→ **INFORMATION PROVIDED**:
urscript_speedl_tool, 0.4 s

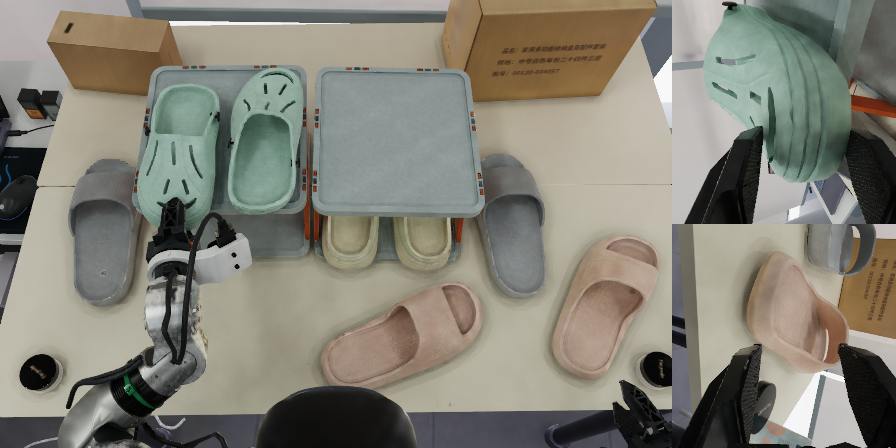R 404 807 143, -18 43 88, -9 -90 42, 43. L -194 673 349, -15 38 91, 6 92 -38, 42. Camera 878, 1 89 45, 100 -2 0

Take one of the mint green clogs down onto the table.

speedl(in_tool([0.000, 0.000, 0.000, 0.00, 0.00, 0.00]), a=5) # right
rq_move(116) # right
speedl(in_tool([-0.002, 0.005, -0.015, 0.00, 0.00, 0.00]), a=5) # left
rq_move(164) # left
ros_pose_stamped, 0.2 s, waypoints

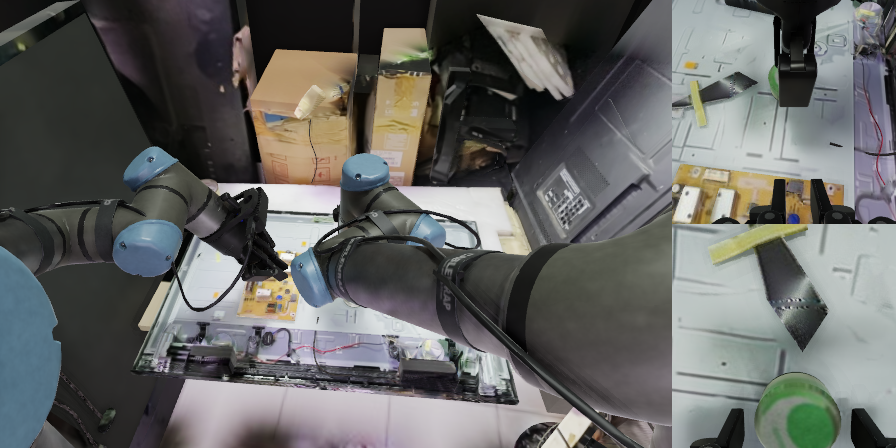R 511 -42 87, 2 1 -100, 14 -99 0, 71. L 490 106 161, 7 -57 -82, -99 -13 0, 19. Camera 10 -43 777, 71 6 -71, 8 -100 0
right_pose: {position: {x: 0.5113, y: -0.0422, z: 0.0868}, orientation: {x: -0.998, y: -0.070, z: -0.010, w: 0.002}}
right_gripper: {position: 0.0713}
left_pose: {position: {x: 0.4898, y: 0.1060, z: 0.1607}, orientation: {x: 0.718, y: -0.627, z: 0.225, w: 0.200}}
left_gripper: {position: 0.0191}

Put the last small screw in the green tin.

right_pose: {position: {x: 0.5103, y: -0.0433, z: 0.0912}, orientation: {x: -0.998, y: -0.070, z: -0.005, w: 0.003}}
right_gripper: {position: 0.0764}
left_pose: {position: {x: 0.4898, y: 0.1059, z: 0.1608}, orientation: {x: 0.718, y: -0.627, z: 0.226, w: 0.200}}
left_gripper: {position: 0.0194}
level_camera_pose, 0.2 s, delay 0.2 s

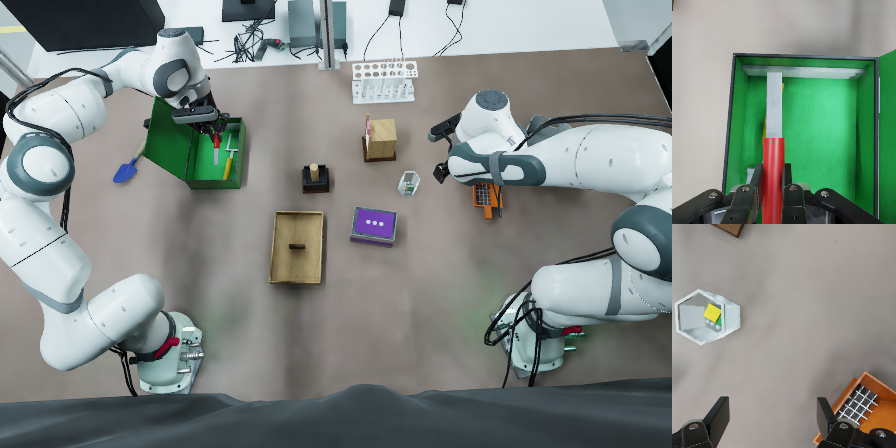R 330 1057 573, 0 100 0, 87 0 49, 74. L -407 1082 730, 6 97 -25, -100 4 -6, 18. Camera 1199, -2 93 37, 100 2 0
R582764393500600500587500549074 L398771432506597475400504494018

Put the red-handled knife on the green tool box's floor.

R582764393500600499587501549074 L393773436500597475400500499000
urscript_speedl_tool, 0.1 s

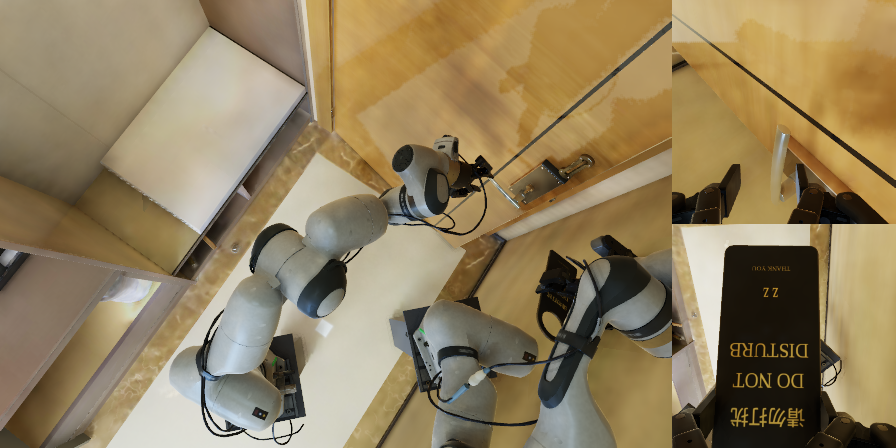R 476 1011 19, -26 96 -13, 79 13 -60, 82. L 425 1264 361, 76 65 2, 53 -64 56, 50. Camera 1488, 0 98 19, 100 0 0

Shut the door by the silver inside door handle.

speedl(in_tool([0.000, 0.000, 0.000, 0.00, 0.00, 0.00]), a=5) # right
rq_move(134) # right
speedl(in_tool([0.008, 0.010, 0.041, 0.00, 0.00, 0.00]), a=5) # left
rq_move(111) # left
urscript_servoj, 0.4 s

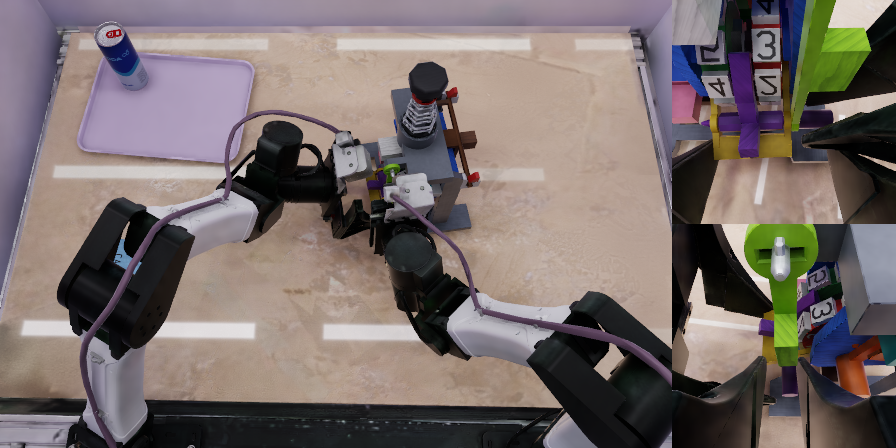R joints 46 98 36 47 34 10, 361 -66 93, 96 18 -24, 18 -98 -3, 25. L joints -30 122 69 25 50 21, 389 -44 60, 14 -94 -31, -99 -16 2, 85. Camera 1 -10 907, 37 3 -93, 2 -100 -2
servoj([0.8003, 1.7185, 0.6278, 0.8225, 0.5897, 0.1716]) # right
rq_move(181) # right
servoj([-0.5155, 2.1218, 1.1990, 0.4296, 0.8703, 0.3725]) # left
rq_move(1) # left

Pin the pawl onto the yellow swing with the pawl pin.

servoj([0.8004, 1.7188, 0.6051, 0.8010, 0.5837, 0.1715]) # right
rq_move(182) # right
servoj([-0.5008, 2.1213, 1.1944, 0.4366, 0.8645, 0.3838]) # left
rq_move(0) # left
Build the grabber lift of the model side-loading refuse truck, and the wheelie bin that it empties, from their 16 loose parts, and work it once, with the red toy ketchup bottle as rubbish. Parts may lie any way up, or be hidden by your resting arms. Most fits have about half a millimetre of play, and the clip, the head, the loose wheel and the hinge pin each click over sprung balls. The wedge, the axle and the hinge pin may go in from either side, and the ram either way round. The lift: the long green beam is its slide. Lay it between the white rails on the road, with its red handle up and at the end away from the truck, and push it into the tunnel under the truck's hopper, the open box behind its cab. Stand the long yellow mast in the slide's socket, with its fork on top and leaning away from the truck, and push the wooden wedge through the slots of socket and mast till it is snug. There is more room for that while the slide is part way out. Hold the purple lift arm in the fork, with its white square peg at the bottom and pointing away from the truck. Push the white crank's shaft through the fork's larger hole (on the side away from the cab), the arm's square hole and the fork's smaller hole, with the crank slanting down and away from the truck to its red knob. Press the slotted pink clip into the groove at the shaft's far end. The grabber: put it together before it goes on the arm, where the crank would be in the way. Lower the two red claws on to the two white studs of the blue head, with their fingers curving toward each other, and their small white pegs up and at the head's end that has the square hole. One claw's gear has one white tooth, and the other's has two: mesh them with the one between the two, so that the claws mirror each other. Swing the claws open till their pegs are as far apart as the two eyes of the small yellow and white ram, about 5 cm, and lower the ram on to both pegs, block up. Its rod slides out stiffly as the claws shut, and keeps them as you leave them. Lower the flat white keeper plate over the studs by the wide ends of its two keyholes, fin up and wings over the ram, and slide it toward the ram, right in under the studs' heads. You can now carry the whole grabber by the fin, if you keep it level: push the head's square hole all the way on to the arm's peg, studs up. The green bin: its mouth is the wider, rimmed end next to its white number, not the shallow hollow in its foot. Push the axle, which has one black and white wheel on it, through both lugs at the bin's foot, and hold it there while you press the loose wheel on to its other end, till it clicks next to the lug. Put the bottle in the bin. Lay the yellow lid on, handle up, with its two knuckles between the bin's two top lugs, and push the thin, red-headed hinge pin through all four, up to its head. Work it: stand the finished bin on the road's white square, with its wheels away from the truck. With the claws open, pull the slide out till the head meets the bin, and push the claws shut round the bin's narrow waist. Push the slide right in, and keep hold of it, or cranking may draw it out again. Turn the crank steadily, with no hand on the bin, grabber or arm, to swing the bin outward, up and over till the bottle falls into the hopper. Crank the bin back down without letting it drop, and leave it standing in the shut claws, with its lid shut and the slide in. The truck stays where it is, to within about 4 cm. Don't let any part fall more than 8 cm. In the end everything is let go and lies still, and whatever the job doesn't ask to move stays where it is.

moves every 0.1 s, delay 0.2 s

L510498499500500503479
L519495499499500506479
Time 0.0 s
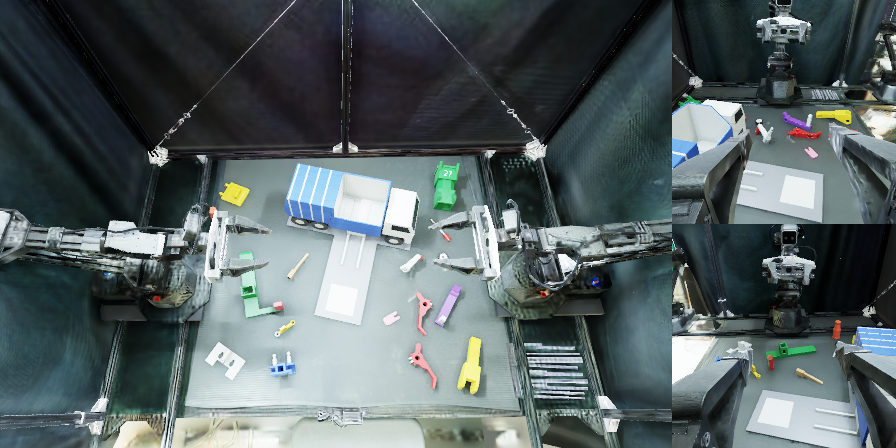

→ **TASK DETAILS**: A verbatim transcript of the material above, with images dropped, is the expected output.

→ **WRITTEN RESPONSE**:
urscript_speedl_tool, 0.4 s

R 404 807 143, -18 43 88, -9 -90 42, 43. L -194 673 349, -15 38 91, 6 92 -38, 42. Camera 878, 1 89 45, 100 -2 0

Take one of the mint green clogs down onto the table.

speedl(in_tool([0.000, 0.000, 0.000, 0.00, 0.00, 0.00]), a=5) # right
rq_move(116) # right
speedl(in_tool([-0.002, 0.005, -0.015, 0.00, 0.00, 0.00]), a=5) # left
rq_move(164) # left
ros_pose_stamped, 0.2 s, waypoints

R 511 -42 87, 2 1 -100, 14 -99 0, 71. L 490 106 161, 7 -57 -82, -99 -13 0, 19. Camera 10 -43 777, 71 6 -71, 8 -100 0
right_pose: {position: {x: 0.5113, y: -0.0422, z: 0.0868}, orientation: {x: -0.998, y: -0.070, z: -0.010, w: 0.002}}
right_gripper: {position: 0.0713}
left_pose: {position: {x: 0.4898, y: 0.1060, z: 0.1607}, orientation: {x: 0.718, y: -0.627, z: 0.225, w: 0.200}}
left_gripper: {position: 0.0191}

Put the last small screw in the green tin.

right_pose: {position: {x: 0.5103, y: -0.0433, z: 0.0912}, orientation: {x: -0.998, y: -0.070, z: -0.005, w: 0.003}}
right_gripper: {position: 0.0764}
left_pose: {position: {x: 0.4898, y: 0.1059, z: 0.1608}, orientation: {x: 0.718, y: -0.627, z: 0.226, w: 0.200}}
left_gripper: {position: 0.0194}
level_camera_pose, 0.2 s, delay 0.2 s

R 330 1057 573, 0 100 0, 87 0 49, 74. L -407 1082 730, 6 97 -25, -100 4 -6, 18. Camera 1199, -2 93 37, 100 2 0
R582764393500600500587500549074 L398771432506597475400504494018

Put the red-handled knife on the green tool box's floor.

R582764393500600499587501549074 L393773436500597475400500499000
urscript_speedl_tool, 0.1 s

R 476 1011 19, -26 96 -13, 79 13 -60, 82. L 425 1264 361, 76 65 2, 53 -64 56, 50. Camera 1488, 0 98 19, 100 0 0

Shut the door by the silver inside door handle.

speedl(in_tool([0.000, 0.000, 0.000, 0.00, 0.00, 0.00]), a=5) # right
rq_move(134) # right
speedl(in_tool([0.008, 0.010, 0.041, 0.00, 0.00, 0.00]), a=5) # left
rq_move(111) # left
urscript_servoj, 0.4 s

R joints 46 98 36 47 34 10, 361 -66 93, 96 18 -24, 18 -98 -3, 25. L joints -30 122 69 25 50 21, 389 -44 60, 14 -94 -31, -99 -16 2, 85. Camera 1 -10 907, 37 3 -93, 2 -100 -2
servoj([0.8003, 1.7185, 0.6278, 0.8225, 0.5897, 0.1716]) # right
rq_move(181) # right
servoj([-0.5155, 2.1218, 1.1990, 0.4296, 0.8703, 0.3725]) # left
rq_move(1) # left

Pin the pawl onto the yellow swing with the pawl pin.

servoj([0.8004, 1.7188, 0.6051, 0.8010, 0.5837, 0.1715]) # right
rq_move(182) # right
servoj([-0.5008, 2.1213, 1.1944, 0.4366, 0.8645, 0.3838]) # left
rq_move(0) # left
Build the grabber lift of the model side-loading refuse truck, and the wheelie bin that it empties, from their 16 loose parts, and work it once, with the red toy ketchup bottle as rubbish. Parts may lie any way up, or be hidden by your resting arms. Most fits have about half a millimetre of play, and the clip, the head, the loose wheel and the hinge pin each click over sprung balls. The wedge, the axle and the hinge pin may go in from either side, and the ram either way round. The lift: the long green beam is its slide. Lay it between the white rails on the road, with its red handle up and at the end away from the truck, and push it into the tunnel under the truck's hopper, the open box behind its cab. Stand the long yellow mast in the slide's socket, with its fork on top and leaning away from the truck, and push the wooden wedge through the slots of socket and mast till it is snug. There is more room for that while the slide is part way out. Hold the purple lift arm in the fork, with its white square peg at the bottom and pointing away from the truck. Push the white crank's shaft through the fork's larger hole (on the side away from the cab), the arm's square hole and the fork's smaller hole, with the crank slanting down and away from the truck to its red knob. Press the slotted pink clip into the groove at the shaft's far end. The grabber: put it together before it goes on the arm, where the crank would be in the way. Lower the two red claws on to the two white studs of the blue head, with their fingers curving toward each other, and their small white pegs up and at the head's end that has the square hole. One claw's gear has one white tooth, and the other's has two: mesh them with the one between the two, so that the claws mirror each other. Swing the claws open till their pegs are as far apart as the two eyes of the small yellow and white ram, about 5 cm, and lower the ram on to both pegs, block up. Its rod slides out stiffly as the claws shut, and keeps them as you leave them. Lower the flat white keeper plate over the studs by the wide ends of its two keyholes, fin up and wings over the ram, and slide it toward the ram, right in under the studs' heads. You can now carry the whole grabber by the fin, if you keep it level: push the head's square hole all the way on to the arm's peg, studs up. The green bin: its mouth is the wider, rimmed end next to its white number, not the shallow hollow in its foot. Push the axle, which has one black and white wheel on it, through both lugs at the bin's foot, and hold it there while you press the loose wheel on to its other end, till it clicks next to the lug. Put the bottle in the bin. Lay the yellow lid on, handle up, with its two knuckles between the bin's two top lugs, and push the thin, red-headed hinge pin through all four, up to its head. Work it: stand the finished bin on the road's white square, with its wheels away from the truck. With the claws open, pull the slide out till the head meets the bin, and push the claws shut round the bin's narrow waist. Push the slide right in, and keep hold of it, or cranking may draw it out again. Turn the crank steadily, with no hand on the bin, grabber or arm, to swing the bin outward, up and over till the bottle falls into the hopper. Crank the bin back down without letting it drop, and leave it standing in the shut claws, with its lid shut and the slide in. The truck stays where it is, to within about 4 cm. Don't let any part fall more than 8 cm. In the end everything is let go and lies still, and whatever the job doesn't ask to move stays where it is.

moves every 0.1 s, delay 0.2 s

L510498499500500503479
L519495499499500506479
Time 0.0 s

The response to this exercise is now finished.